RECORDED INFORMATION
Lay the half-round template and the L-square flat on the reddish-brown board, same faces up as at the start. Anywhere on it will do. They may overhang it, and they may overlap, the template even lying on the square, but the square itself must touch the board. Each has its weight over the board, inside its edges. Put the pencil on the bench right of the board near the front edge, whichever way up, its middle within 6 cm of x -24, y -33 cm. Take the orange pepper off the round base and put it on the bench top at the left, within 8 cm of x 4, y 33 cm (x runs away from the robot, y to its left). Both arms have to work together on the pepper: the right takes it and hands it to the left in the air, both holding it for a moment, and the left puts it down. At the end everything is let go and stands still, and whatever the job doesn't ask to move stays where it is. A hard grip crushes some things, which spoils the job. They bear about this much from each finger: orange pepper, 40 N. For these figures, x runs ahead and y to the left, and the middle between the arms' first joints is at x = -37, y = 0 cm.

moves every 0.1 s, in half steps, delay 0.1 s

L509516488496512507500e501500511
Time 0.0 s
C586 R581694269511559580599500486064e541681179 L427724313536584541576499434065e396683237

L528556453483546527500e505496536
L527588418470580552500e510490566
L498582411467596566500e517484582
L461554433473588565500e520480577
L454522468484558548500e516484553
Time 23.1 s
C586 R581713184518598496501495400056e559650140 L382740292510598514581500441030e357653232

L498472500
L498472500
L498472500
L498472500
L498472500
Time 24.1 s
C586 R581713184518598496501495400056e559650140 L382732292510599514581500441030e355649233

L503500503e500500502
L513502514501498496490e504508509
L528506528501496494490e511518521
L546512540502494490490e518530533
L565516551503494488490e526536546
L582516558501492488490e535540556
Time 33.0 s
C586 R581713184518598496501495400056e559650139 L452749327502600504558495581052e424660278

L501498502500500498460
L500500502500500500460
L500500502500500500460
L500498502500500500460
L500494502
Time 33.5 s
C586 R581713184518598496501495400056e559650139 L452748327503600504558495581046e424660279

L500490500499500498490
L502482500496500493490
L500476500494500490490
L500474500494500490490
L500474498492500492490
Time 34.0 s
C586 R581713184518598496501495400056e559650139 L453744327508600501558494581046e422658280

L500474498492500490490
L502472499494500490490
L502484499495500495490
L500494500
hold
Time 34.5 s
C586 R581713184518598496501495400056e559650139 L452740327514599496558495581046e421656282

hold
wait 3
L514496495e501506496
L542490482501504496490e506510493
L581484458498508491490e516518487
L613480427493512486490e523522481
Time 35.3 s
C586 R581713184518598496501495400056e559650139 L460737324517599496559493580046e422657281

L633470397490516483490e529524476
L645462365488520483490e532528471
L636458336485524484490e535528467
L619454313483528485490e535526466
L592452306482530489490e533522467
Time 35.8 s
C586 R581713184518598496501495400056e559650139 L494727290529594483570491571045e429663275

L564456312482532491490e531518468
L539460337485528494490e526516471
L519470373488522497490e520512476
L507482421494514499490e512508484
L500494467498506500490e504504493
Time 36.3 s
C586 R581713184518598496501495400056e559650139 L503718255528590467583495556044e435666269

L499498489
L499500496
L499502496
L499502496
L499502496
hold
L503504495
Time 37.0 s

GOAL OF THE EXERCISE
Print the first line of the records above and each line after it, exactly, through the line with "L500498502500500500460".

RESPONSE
Lay the half-round template and the L-square flat on the reddish-brown board, same faces up as at the start. Anywhere on it will do. They may overhang it, and they may overlap, the template even lying on the square, but the square itself must touch the board. Each has its weight over the board, inside its edges. Put the pencil on the bench right of the board near the front edge, whichever way up, its middle within 6 cm of x -24, y -33 cm. Take the orange pepper off the round base and put it on the bench top at the left, within 8 cm of x 4, y 33 cm (x runs away from the robot, y to its left). Both arms have to work together on the pepper: the right takes it and hands it to the left in the air, both holding it for a moment, and the left puts it down. At the end everything is let go and stands still, and whatever the job doesn't ask to move stays where it is. A hard grip crushes some things, which spoils the job. They bear about this much from each finger: orange pepper, 40 N. For these figures, x runs ahead and y to the left, and the middle between the arms' first joints is at x = -37, y = 0 cm.

moves every 0.1 s, in half steps, delay 0.1 s

L509516488496512507500e501500511
Time 0.0 s
C586 R581694269511559580599500486064e541681179 L427724313536584541576499434065e396683237

L528556453483546527500e505496536
L527588418470580552500e510490566
L498582411467596566500e517484582
L461554433473588565500e520480577
L454522468484558548500e516484553
Time 23.1 s
C586 R581713184518598496501495400056e559650140 L382740292510598514581500441030e357653232

L498472500
L498472500
L498472500
L498472500
L498472500
Time 24.1 s
C586 R581713184518598496501495400056e559650140 L382732292510599514581500441030e355649233

L503500503e500500502
L513502514501498496490e504508509
L528506528501496494490e511518521
L546512540502494490490e518530533
L565516551503494488490e526536546
L582516558501492488490e535540556
Time 33.0 s
C586 R581713184518598496501495400056e559650139 L452749327502600504558495581052e424660278

L501498502500500498460
L500500502500500500460
L500500502500500500460
L500498502500500500460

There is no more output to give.